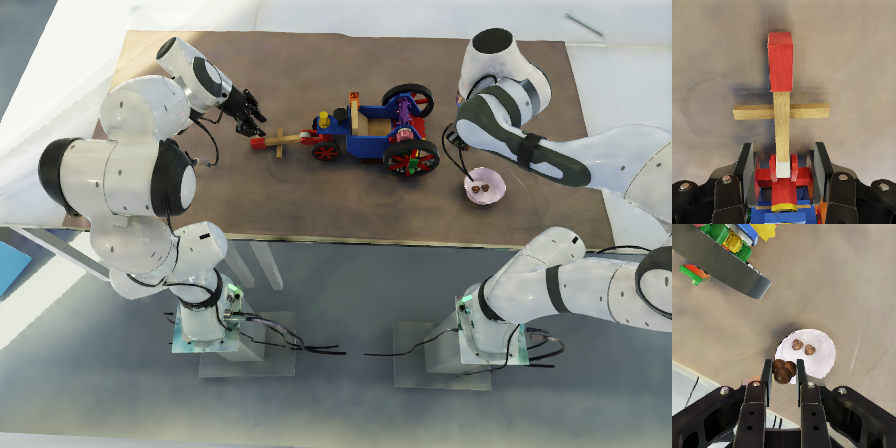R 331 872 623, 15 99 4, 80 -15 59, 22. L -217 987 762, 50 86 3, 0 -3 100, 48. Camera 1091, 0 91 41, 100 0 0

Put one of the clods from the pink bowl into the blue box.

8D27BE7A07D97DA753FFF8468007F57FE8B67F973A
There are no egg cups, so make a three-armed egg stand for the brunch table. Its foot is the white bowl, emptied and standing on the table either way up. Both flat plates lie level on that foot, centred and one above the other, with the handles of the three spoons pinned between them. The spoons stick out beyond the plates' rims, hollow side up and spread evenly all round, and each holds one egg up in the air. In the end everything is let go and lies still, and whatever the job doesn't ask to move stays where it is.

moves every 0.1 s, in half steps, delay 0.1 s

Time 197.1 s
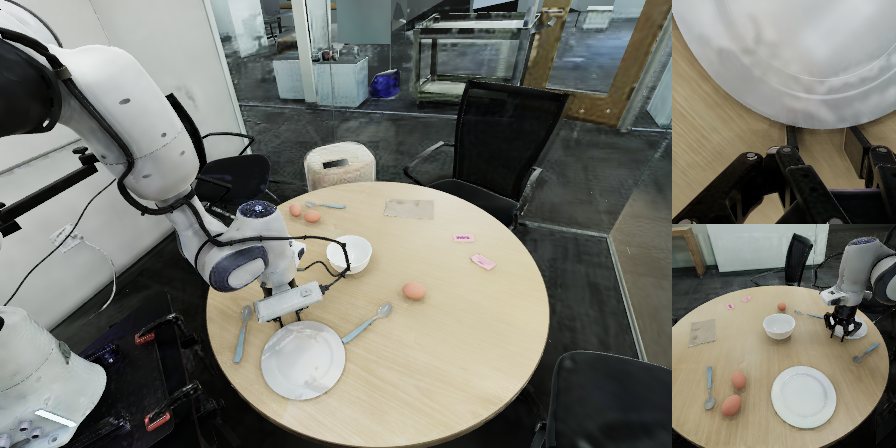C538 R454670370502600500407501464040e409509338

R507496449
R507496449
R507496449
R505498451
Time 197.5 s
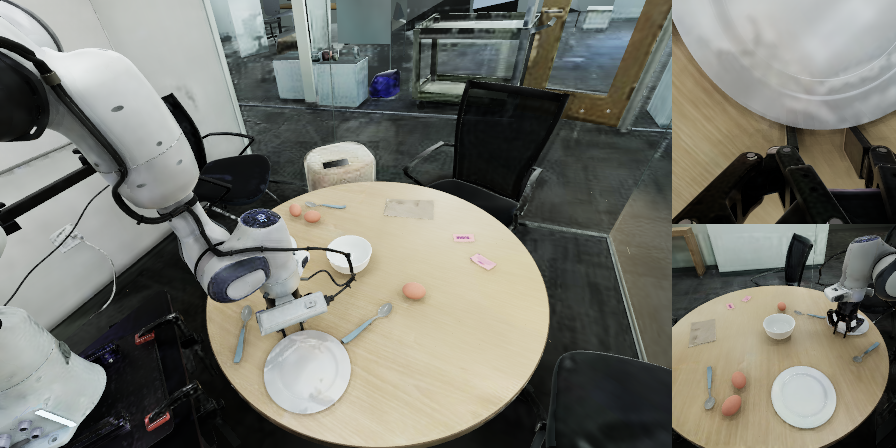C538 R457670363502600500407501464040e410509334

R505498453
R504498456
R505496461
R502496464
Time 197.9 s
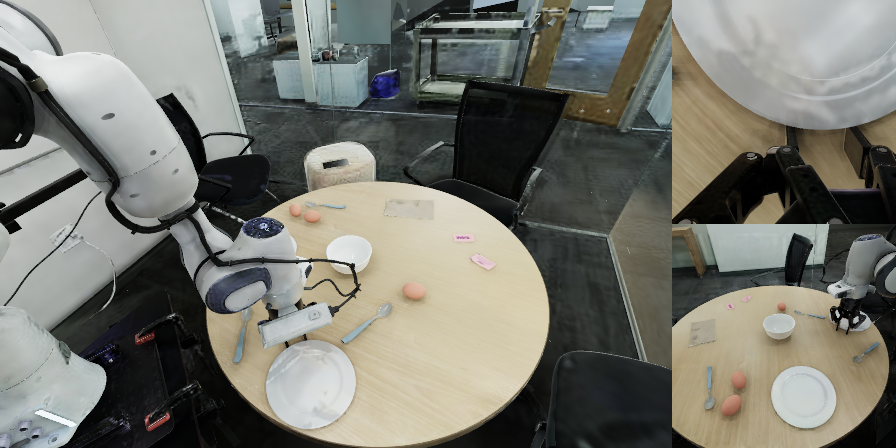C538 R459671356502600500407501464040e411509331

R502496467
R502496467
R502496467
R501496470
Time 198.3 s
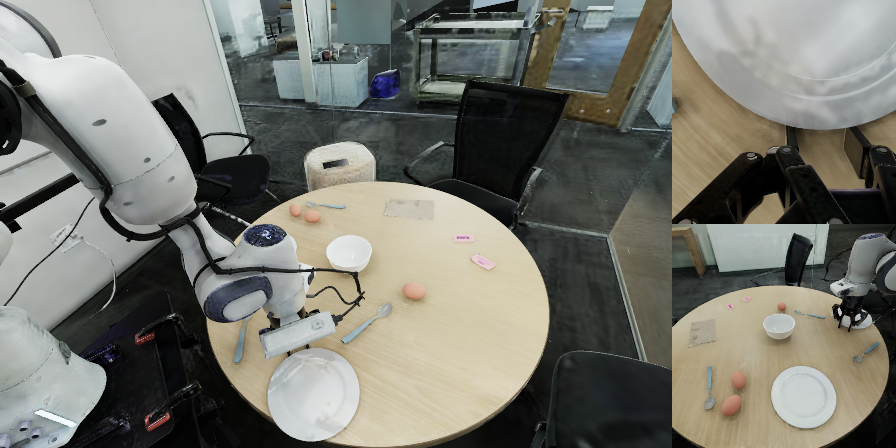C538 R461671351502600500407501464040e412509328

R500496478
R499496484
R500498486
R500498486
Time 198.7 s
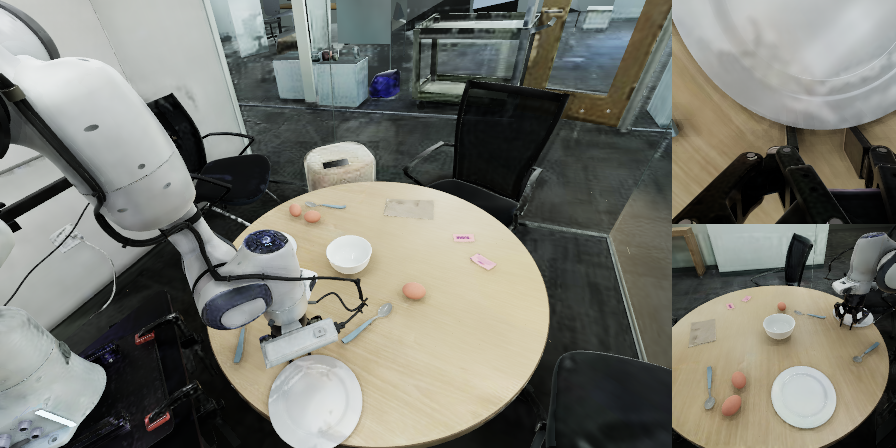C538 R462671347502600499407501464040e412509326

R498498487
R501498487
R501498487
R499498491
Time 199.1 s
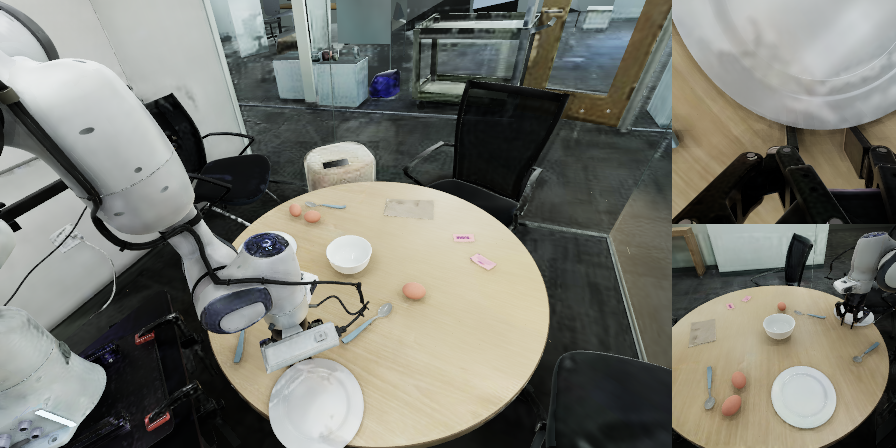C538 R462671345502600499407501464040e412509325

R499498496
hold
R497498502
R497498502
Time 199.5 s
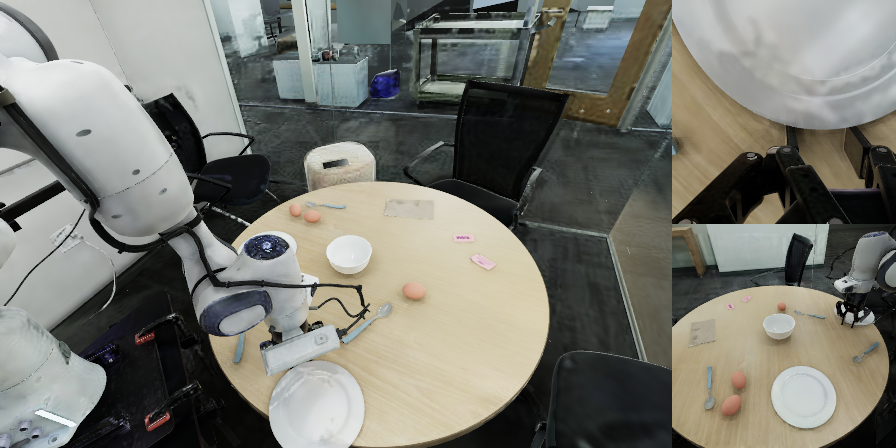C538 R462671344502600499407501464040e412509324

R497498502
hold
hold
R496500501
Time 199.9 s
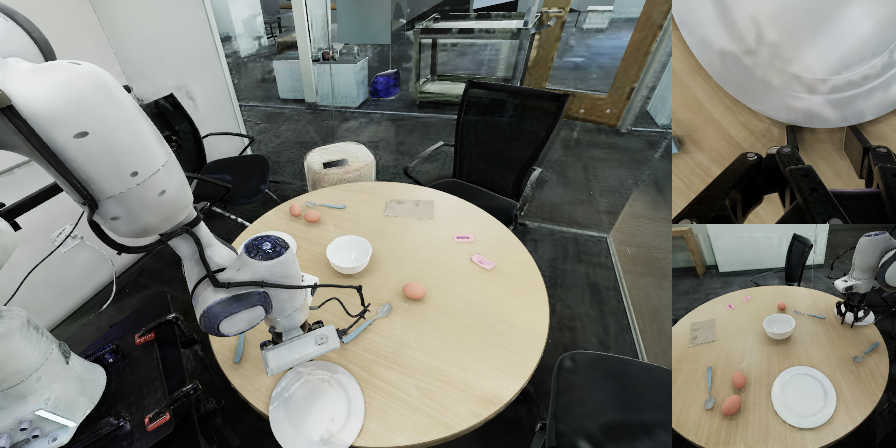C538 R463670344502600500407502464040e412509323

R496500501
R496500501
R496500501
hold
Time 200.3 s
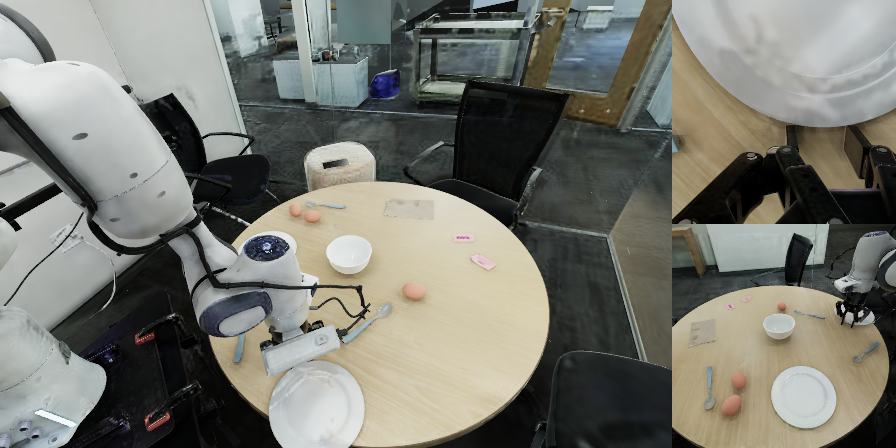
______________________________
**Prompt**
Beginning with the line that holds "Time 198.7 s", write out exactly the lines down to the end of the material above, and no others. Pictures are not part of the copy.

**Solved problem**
Time 198.7 s
C538 R462671347502600499407501464040e412509326

R498498487
R501498487
R501498487
R499498491
Time 199.1 s
C538 R462671345502600499407501464040e412509325

R499498496
hold
R497498502
R497498502
Time 199.5 s
C538 R462671344502600499407501464040e412509324

R497498502
hold
hold
R496500501
Time 199.9 s
C538 R463670344502600500407502464040e412509323

R496500501
R496500501
R496500501
hold
Time 200.3 s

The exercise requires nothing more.